Occlusion culling

In a 3D rendering engine, occlusion culling is the process of performing hidden geometry removal.

On this page, you’ll learn:

  • What are the advantages and pitfalls of occlusion culling.

  • How to set up occlusion culling in Godot.

  • Troubleshooting common issues with occlusion culling.

See also

You can see how occlusion culling works in action using the Occlusion Culling and Mesh LOD demo project.

Why use occlusion culling

In this example scene with hundreds of rooms stacked next to each other, a dynamic object (red sphere) is hidden behind the wall in the lit room (on the left of the door):

Example scene with an occlusion culling-friendly layout

Example scene with an occlusion culling-friendly layout

With occlusion culling disabled, all the rooms behind the lit room have to be rendered. The dynamic object also has to be rendered:

Example scene with occlusion culling disabled (wireframe)

Example scene with occlusion culling disabled (wireframe)

With occlusion culling enabled, only the rooms that are actually visible have to be rendered. The dynamic object is also occluded by the wall, and therefore no longer has to be rendered:

Example scene with occlusion culling enabled (wireframe)

Example scene with occlusion culling enabled (wireframe)

Since the engine has less work to do (fewer vertices to render and fewer draw calls), performance will increase as long as there are enough occlusion culling opportunities in the scene. This means occlusion culling is most effective in indoor scenes, preferably with many smaller rooms instead of fewer larger rooms. Combine this with Mesh level of detail (LOD) and Visibility ranges (HLOD) to further improve performance gains.

Note

When using the Clustered Forward rendering backend, the engine already performs a depth prepass. This consists in rendering a depth-only version of the scene before rendering the scene’s actual materials. This is used to ensure each opaque pixel is only shaded once, reducing the cost of overdraw significantly.

The greatest performance benefits can be observed when using the Forward Mobile rendering backend, as it does not feature a depth prepass for performance reasons. As a result, occlusion culling will actively decrease shading overdraw with that rendering backend.
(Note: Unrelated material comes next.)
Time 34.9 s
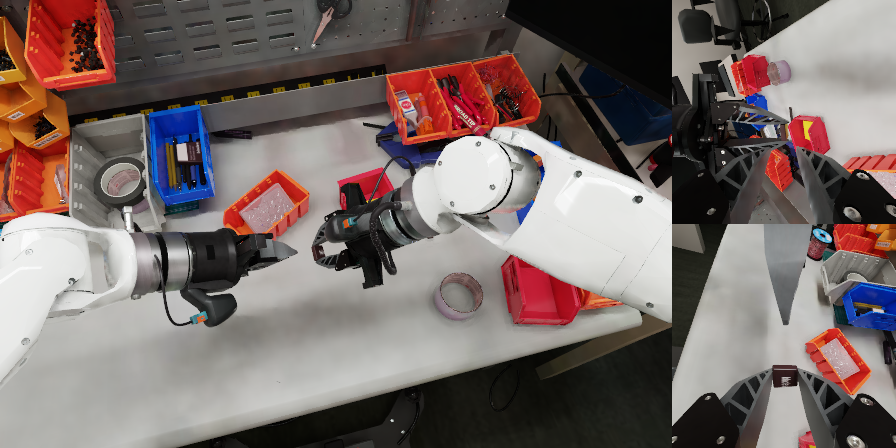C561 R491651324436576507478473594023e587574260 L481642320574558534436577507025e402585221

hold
Nonetheless, even when using a depth prepass, there is still a noticeable benefit to occlusion culling in complex 3D scenes. However, in scenes with few occlusion culling opportunities, occlusion culling may not be worth the added setup and CPU usage.

How occlusion culling works in Godot

Note

“occluder” refers to the shape blocking the view, while “occludee” refers to the object being hidden.

In Godot, occlusion culling works by rasterizing the scene’s occluder geometry to a low-resolution buffer on the CPU. This is done using the software raytracing library Embree.

The engine then uses this low-resolution buffer to test the occludee’s AABB against the occluder shapes. The occludee’s AABB must be fully occluded by the occluder shape to be culled.

As a result, smaller objects are more likely to be effectively culled than larger objects. Larger occluders (such as walls) also tend to be much more effective than smaller ones (such as decoration props).

Setting up occlusion culling

The first step to using occlusion culling is to enable the Rendering > **Occlusion Culling > Use Occlusion Culling project setting. (Make sure the Advanced toggle is enabled in the Project Settings dialog to be able to see it.)

This project setting applies immediately, so you don’t need to restart the editor.

After enabling the project setting, you still need to create some occluders. For performance reasons, the engine doesn’t automatically use all visible geometry as a basis for occlusion culling. Instead, the engine requires a simplified representation of the scene with only static objects to be baked.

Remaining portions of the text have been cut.